Since it's been a strong week for Pro Medicus shareholders, let's have a look at trend of the longer term fundamentals.
Check out our latest analysis for Pro Medicus
While the efficient markets hypothesis continues to be taught by some, it has been proven that markets are over-reactive dynamic systems, and investors are not always rational. One way to examine how market sentiment has changed over time is to look at the interaction between a company's share price and its earnings per share (EPS).
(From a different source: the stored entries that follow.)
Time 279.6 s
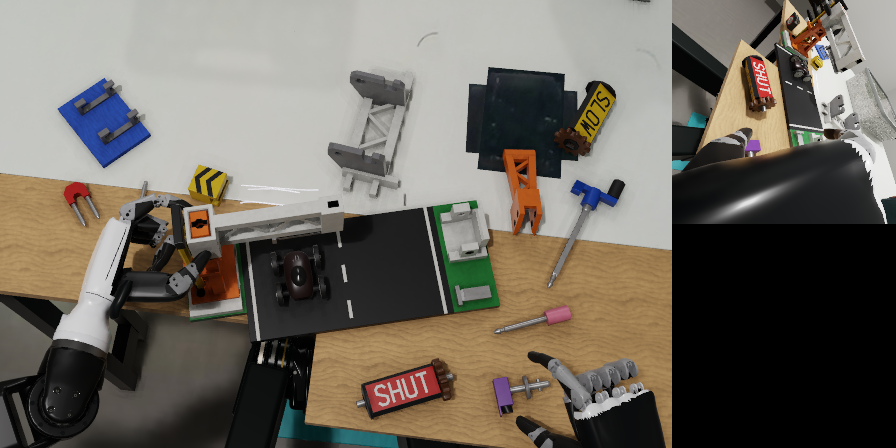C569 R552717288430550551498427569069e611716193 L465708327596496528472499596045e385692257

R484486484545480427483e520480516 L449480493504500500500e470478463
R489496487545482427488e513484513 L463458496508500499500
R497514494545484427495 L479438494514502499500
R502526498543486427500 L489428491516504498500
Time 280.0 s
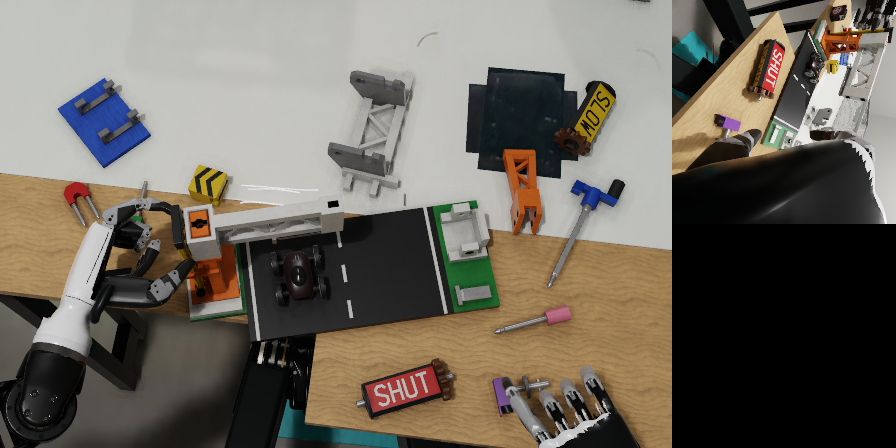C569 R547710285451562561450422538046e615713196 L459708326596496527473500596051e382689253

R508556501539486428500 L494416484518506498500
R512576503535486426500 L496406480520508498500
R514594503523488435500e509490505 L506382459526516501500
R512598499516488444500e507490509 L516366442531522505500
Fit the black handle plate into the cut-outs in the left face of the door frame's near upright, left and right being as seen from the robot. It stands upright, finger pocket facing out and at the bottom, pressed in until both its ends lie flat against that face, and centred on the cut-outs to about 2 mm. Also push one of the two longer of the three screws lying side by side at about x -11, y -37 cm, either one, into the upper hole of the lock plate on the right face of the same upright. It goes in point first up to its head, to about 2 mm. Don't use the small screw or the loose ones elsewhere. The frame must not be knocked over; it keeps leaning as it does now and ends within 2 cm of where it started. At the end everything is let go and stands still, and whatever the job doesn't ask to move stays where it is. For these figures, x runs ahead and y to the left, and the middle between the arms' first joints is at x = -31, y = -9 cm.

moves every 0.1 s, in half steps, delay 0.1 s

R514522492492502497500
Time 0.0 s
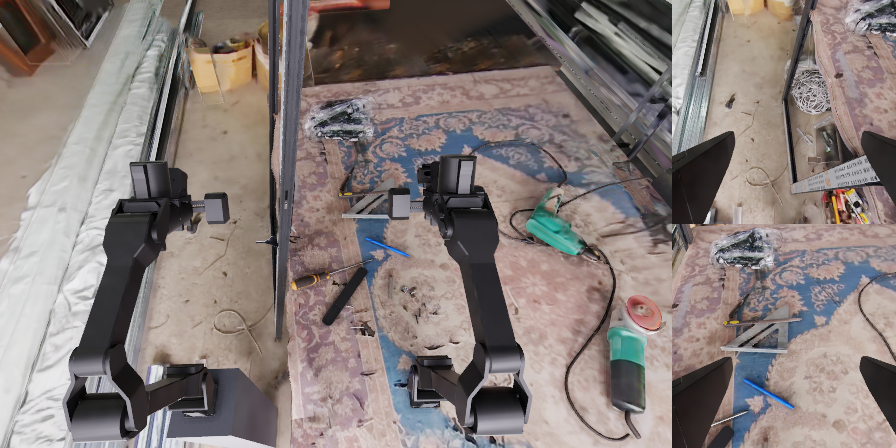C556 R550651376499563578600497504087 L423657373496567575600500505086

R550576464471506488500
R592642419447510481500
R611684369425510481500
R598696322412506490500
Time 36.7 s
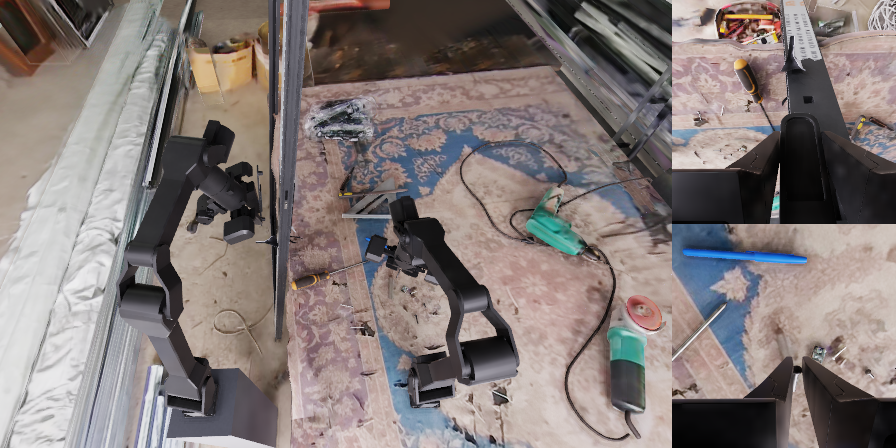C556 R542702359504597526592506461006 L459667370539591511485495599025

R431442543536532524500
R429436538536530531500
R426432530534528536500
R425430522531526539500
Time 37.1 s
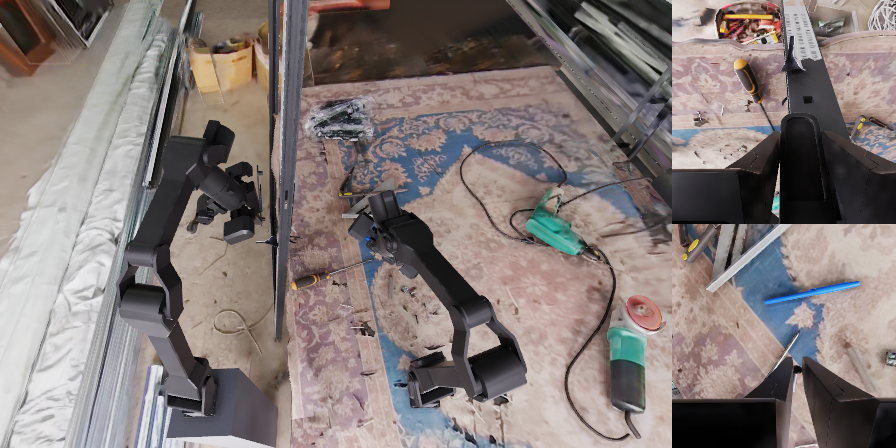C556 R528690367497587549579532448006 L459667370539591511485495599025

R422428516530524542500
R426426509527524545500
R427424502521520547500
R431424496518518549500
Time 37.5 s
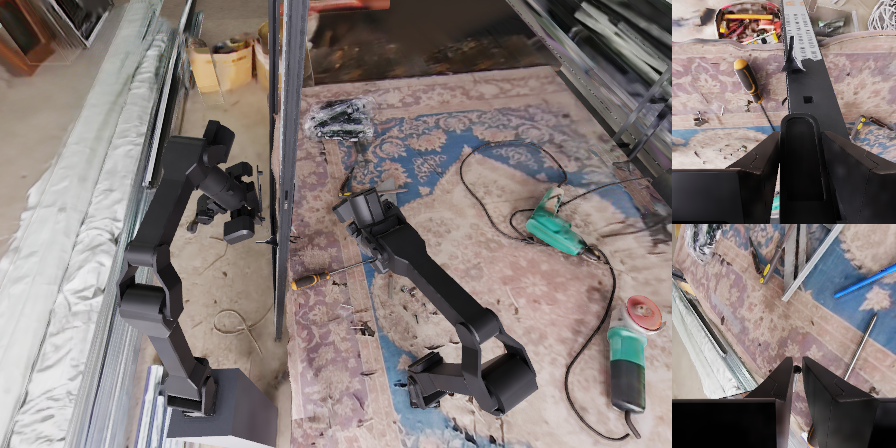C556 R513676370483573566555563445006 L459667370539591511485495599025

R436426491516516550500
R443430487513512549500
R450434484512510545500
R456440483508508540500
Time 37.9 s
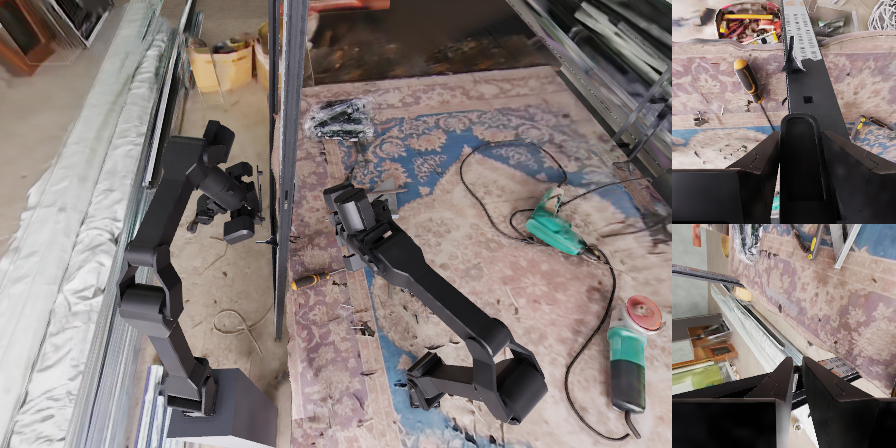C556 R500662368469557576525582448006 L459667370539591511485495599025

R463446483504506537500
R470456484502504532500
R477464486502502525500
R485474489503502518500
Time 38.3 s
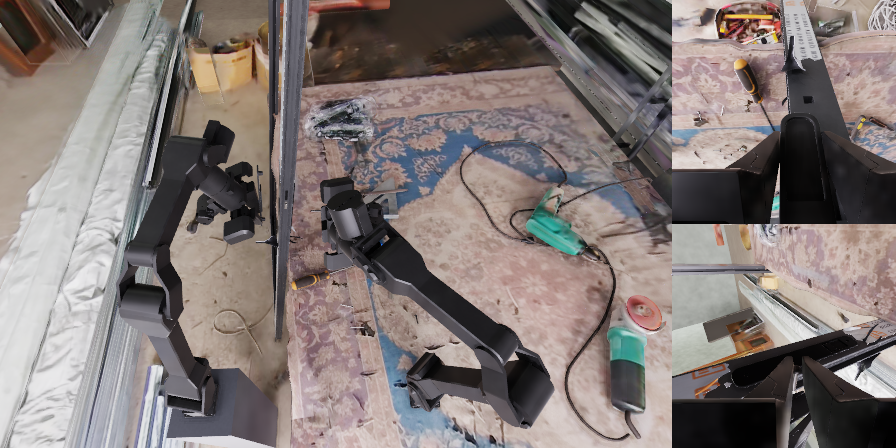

During five years of share price growth, Pro Medicus achieved compound earnings per share (EPS) growth of 34% per year. This EPS growth is slower than the share price growth of 45% per year, over the same period. This suggests that market participants hold the company in higher regard, these days. That's not necessarily surprising considering the five-year track record of earnings growth. This favorable sentiment is reflected in its (fairly optimistic) P/E ratio of 161.79.
The graphic below depicts how EPS has changed over time (unveil the exact values by clicking on the image).
We consider it positive that insiders have made significant purchases in the last year. Even so, future earnings will be far more important to whether current shareholders make money. This free interactive report on Pro Medicus' earnings, revenue and cash flow is a great place to start, if you want to investigate the stock further.
What About Dividends?
It is important to consider the total shareholder return, as well as the share price return, for any given stock. Whereas the share price return only reflects the change in the share price, the TSR includes the value of dividends (assuming they were reinvested) and the benefit of any discounted capital raising or spin-off. Arguably, the TSR gives a more comprehensive picture of the return generated by a stock. We note that for Pro Medicus the TSR over the last 5 years was 549%, which is better than the share price return mentioned above. And there's no prize for guessing that the dividend payments largely explain the divergence!